The Week: No bylines, content is synopses of reporting by other news organizations.
Competitors: Rely on both newsstand sales and subscribers.
The Week: Relies on subscribers for all but a tiny sliver of circulation revenue.
With this approach, The Week is profitable and growing steadily. It’s on track to make $6.3 million this year and its total circulation has grown by 5x since it launched in 2001. (It’s not doing any original reporting though, so you could make a case that it’s just piggybacking on the efforts of others.)

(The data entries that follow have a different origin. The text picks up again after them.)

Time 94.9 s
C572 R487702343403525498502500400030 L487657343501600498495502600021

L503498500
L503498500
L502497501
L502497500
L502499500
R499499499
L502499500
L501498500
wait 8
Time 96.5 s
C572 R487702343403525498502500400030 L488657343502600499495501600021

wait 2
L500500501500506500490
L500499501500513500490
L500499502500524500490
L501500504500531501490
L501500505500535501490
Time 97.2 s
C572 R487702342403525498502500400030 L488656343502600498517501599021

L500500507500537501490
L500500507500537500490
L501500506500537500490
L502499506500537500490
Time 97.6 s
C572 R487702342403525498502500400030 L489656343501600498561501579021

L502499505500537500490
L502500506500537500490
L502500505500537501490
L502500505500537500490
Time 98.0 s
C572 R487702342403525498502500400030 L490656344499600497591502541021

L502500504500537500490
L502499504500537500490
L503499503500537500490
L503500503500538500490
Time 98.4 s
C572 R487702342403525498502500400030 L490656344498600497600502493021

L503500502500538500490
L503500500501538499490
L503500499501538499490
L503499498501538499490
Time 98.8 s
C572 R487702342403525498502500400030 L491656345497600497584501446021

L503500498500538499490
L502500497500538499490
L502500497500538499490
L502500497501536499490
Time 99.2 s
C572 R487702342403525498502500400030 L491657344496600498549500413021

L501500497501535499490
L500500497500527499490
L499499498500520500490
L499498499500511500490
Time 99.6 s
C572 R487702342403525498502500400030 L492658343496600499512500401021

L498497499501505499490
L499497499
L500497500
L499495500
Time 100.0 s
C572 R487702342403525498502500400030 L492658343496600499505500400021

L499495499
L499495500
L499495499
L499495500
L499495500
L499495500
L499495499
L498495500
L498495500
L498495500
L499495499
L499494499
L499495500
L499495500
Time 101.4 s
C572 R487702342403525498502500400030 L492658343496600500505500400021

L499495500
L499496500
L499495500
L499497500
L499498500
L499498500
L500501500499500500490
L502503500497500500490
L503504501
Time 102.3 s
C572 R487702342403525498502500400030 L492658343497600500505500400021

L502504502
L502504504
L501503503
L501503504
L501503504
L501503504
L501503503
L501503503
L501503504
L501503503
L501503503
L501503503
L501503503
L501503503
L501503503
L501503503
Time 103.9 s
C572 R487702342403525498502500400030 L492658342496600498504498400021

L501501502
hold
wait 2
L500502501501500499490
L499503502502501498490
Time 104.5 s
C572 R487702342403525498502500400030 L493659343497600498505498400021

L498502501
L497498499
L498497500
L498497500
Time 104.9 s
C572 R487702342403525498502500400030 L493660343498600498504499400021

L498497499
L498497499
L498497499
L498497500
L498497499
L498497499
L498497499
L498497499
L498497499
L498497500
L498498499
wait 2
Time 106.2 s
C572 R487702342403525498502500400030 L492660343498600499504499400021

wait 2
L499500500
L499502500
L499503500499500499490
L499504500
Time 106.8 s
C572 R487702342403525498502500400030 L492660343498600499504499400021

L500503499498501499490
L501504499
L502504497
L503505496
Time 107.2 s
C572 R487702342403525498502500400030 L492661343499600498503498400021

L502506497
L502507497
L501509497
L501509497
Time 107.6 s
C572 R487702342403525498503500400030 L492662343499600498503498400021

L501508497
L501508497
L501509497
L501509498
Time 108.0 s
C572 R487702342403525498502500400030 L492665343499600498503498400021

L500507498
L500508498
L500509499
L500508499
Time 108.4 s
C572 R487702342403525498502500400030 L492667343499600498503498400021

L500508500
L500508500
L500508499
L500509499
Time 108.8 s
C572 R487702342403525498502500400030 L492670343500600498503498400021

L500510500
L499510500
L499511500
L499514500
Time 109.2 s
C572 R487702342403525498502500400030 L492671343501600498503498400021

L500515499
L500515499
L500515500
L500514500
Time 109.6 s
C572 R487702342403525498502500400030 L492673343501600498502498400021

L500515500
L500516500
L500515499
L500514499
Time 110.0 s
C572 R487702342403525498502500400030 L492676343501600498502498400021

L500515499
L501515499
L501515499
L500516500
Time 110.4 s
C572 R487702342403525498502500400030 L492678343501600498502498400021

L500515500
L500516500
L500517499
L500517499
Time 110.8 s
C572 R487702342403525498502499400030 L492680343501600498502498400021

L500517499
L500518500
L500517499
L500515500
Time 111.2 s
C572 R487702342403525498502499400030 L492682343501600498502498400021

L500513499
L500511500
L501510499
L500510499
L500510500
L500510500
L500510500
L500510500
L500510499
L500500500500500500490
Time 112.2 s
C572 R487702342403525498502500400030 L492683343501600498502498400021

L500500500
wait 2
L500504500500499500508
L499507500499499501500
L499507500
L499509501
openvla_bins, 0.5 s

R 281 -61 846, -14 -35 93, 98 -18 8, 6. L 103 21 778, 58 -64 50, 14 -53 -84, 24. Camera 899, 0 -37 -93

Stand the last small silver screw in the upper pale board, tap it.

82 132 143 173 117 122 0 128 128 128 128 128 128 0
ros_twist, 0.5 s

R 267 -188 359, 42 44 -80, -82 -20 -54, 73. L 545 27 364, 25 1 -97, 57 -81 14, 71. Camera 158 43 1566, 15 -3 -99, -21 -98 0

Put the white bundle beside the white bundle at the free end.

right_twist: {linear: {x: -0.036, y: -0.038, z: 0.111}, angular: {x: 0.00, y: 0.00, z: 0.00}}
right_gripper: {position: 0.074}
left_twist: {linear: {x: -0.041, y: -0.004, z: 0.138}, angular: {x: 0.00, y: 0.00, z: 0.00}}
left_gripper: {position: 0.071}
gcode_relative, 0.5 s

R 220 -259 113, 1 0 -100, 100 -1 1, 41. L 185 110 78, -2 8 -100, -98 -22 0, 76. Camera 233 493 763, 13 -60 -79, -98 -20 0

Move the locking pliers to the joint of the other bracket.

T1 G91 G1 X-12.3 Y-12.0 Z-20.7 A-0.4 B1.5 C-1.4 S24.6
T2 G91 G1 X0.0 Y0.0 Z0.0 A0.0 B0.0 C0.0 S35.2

What’s funny is how those numbers aren’t big enough for others in the industry. Mark Edmiston, a former Newsweek president and founder of Nomad Editions, is quoted as saying, “This is not a multimillion-circulation publication, and that’s where you’re going to hit the profits…It doesn’t have a mass market appeal, nor do I ever think it will. It’s very difficult to generate a $30 million, $40 million profit when you’re that small.”
Newsflash: When you’re that small, you don’t NEED to generate $40 million in profit. That’s the nice thing about being small. 300 employees generating $30 million in profit – the multimillion-circulation publication model – is $100,000 per employee. With 32 employees generating $6.3 million, The Week is generating nearly $200,000 per employee. If you’re making twice as much per staffer as your competition, that ain’t too shabby.